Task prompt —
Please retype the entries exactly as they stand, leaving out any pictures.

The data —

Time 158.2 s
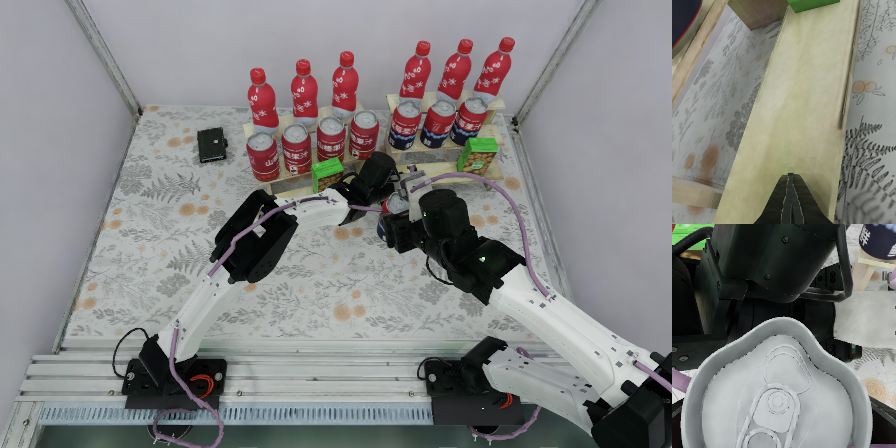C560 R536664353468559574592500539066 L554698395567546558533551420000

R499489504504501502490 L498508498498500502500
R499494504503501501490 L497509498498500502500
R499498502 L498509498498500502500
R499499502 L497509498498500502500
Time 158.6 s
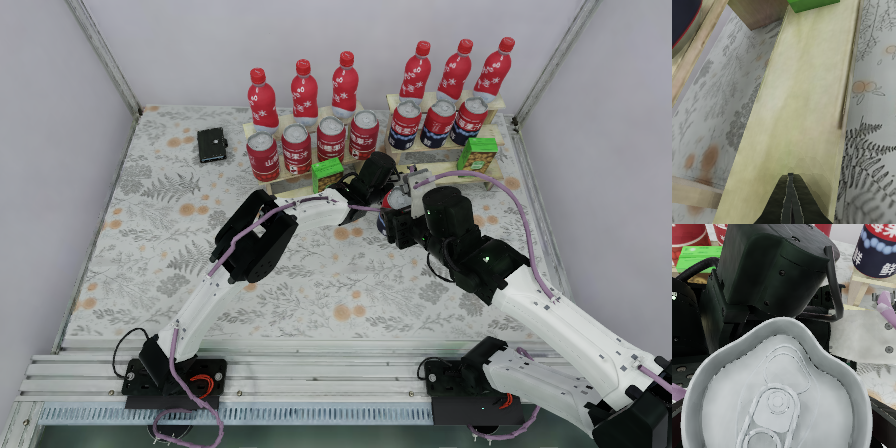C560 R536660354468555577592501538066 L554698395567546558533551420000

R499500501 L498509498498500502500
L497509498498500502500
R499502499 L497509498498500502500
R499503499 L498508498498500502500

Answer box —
Time 158.2 s
C560 R536664353468559574592500539066 L554698395567546558533551420000

R499489504504501502490 L498508498498500502500
R499494504503501501490 L497509498498500502500
R499498502 L498509498498500502500
R499499502 L497509498498500502500
Time 158.6 s
C560 R536660354468555577592501538066 L554698395567546558533551420000

R499500501 L498509498498500502500
L497509498498500502500
R499502499 L497509498498500502500
R499503499 L498508498498500502500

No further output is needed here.